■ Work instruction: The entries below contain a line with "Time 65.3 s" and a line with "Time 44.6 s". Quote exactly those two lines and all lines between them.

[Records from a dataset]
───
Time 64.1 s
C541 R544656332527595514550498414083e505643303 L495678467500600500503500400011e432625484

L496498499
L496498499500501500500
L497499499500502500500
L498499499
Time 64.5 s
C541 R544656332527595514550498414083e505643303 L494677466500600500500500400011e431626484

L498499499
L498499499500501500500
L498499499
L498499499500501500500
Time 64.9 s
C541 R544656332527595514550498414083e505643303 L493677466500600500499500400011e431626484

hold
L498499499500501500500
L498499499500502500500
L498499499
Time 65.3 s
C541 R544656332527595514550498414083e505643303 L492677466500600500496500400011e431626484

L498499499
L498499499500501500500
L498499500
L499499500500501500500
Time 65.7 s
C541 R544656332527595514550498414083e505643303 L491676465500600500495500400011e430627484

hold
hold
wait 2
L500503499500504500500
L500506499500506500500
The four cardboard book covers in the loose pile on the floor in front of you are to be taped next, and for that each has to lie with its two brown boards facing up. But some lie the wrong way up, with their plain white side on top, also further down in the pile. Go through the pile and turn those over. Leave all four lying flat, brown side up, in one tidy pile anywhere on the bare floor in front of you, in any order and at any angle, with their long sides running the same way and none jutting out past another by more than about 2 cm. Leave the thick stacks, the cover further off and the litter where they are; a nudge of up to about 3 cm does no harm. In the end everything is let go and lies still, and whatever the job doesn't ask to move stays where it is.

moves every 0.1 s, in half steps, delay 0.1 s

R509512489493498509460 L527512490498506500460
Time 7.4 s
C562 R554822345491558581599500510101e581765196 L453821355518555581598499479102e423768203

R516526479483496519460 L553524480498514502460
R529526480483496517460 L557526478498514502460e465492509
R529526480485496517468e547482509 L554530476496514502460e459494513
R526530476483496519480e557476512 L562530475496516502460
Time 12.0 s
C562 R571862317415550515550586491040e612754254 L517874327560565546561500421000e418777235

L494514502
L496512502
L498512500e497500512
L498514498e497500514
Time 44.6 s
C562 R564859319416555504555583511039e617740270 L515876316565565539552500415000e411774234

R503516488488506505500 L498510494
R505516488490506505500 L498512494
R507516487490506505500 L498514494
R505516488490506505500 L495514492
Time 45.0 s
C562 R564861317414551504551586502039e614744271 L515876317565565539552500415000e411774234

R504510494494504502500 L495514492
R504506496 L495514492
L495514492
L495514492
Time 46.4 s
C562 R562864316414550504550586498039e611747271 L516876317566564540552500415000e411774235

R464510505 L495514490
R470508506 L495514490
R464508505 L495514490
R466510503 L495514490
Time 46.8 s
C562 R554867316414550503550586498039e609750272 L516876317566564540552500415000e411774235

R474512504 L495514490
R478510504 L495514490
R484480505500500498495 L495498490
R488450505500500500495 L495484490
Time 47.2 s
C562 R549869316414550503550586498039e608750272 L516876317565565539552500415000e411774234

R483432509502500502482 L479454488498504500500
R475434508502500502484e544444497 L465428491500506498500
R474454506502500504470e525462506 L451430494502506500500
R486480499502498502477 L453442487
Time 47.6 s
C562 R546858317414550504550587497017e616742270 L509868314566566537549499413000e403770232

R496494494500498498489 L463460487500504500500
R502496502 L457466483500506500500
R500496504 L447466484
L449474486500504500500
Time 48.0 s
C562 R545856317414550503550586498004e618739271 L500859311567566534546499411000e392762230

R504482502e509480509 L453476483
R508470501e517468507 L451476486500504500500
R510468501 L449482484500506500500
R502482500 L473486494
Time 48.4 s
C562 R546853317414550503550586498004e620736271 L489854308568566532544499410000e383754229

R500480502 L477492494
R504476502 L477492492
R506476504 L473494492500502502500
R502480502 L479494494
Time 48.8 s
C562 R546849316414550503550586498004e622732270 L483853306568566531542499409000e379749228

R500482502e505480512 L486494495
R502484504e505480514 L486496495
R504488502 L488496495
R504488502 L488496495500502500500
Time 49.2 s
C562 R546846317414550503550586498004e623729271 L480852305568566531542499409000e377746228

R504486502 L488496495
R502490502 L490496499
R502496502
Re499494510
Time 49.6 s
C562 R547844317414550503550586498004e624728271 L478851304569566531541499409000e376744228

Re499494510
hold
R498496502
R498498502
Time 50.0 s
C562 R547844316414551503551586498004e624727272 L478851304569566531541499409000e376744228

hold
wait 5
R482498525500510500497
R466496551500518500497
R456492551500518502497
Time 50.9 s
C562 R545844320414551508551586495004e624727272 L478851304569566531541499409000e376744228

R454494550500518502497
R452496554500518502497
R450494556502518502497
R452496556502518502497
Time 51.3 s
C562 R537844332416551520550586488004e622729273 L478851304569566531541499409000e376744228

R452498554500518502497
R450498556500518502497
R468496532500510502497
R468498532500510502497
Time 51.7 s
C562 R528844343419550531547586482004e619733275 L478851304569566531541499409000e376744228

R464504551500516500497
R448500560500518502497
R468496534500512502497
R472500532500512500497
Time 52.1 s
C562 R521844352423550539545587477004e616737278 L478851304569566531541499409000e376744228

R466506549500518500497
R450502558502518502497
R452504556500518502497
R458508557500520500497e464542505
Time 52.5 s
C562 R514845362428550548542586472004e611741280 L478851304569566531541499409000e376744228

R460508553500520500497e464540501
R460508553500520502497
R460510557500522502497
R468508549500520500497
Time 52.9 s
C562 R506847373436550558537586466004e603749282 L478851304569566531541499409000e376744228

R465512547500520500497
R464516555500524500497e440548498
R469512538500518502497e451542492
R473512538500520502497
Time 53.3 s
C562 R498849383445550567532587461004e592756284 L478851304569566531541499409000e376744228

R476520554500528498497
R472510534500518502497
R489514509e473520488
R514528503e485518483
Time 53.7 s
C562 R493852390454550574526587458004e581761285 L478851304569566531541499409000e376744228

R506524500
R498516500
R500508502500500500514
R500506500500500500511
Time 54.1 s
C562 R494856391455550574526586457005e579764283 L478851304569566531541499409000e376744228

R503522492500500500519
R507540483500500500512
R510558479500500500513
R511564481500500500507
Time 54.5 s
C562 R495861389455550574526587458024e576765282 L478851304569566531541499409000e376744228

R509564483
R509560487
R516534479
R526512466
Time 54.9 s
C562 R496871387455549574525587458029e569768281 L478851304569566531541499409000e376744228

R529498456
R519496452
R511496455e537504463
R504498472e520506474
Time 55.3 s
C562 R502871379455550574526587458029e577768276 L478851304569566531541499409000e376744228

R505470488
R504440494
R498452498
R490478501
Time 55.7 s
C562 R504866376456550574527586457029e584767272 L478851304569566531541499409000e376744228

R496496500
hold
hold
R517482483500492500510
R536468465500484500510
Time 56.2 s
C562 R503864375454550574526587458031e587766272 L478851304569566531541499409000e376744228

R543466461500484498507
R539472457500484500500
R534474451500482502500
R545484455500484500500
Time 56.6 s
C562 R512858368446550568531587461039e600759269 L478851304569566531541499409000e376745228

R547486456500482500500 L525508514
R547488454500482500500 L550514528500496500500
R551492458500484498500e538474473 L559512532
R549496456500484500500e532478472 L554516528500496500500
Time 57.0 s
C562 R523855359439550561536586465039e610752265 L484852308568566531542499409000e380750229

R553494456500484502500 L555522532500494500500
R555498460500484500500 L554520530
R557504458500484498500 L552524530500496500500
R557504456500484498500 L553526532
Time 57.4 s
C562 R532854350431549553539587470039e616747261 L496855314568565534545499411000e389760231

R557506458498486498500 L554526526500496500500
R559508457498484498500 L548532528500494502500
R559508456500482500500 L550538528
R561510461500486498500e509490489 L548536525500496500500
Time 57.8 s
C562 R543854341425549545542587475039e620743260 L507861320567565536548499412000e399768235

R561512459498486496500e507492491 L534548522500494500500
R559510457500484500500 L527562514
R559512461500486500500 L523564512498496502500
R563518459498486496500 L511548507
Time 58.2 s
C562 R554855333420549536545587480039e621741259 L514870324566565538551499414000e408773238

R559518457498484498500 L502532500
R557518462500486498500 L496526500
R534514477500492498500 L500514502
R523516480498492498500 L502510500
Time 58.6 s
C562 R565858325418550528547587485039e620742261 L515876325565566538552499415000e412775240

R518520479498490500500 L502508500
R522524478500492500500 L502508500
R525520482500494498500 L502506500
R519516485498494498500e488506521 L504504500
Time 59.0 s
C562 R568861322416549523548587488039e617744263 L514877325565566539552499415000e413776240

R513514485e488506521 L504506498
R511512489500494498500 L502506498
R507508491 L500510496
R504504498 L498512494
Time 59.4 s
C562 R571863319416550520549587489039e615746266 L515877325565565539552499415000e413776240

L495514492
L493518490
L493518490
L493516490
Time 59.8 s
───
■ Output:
Time 65.3 s
C541 R544656332527595514550498414083e505643303 L492677466500600500496500400011e431626484

L498499499
L498499499500501500500
L498499500
L499499500500501500500
Time 65.7 s
C541 R544656332527595514550498414083e505643303 L491676465500600500495500400011e430627484

hold
hold
wait 2
L500503499500504500500
L500506499500506500500
The four cardboard book covers in the loose pile on the floor in front of you are to be taped next, and for that each has to lie with its two brown boards facing up. But some lie the wrong way up, with their plain white side on top, also further down in the pile. Go through the pile and turn those over. Leave all four lying flat, brown side up, in one tidy pile anywhere on the bare floor in front of you, in any order and at any angle, with their long sides running the same way and none jutting out past another by more than about 2 cm. Leave the thick stacks, the cover further off and the litter where they are; a nudge of up to about 3 cm does no harm. In the end everything is let go and lies still, and whatever the job doesn't ask to move stays where it is.

moves every 0.1 s, in half steps, delay 0.1 s

R509512489493498509460 L527512490498506500460
Time 7.4 s
C562 R554822345491558581599500510101e581765196 L453821355518555581598499479102e423768203

R516526479483496519460 L553524480498514502460
R529526480483496517460 L557526478498514502460e465492509
R529526480485496517468e547482509 L554530476496514502460e459494513
R526530476483496519480e557476512 L562530475496516502460
Time 12.0 s
C562 R571862317415550515550586491040e612754254 L517874327560565546561500421000e418777235

L494514502
L496512502
L498512500e497500512
L498514498e497500514
Time 44.6 s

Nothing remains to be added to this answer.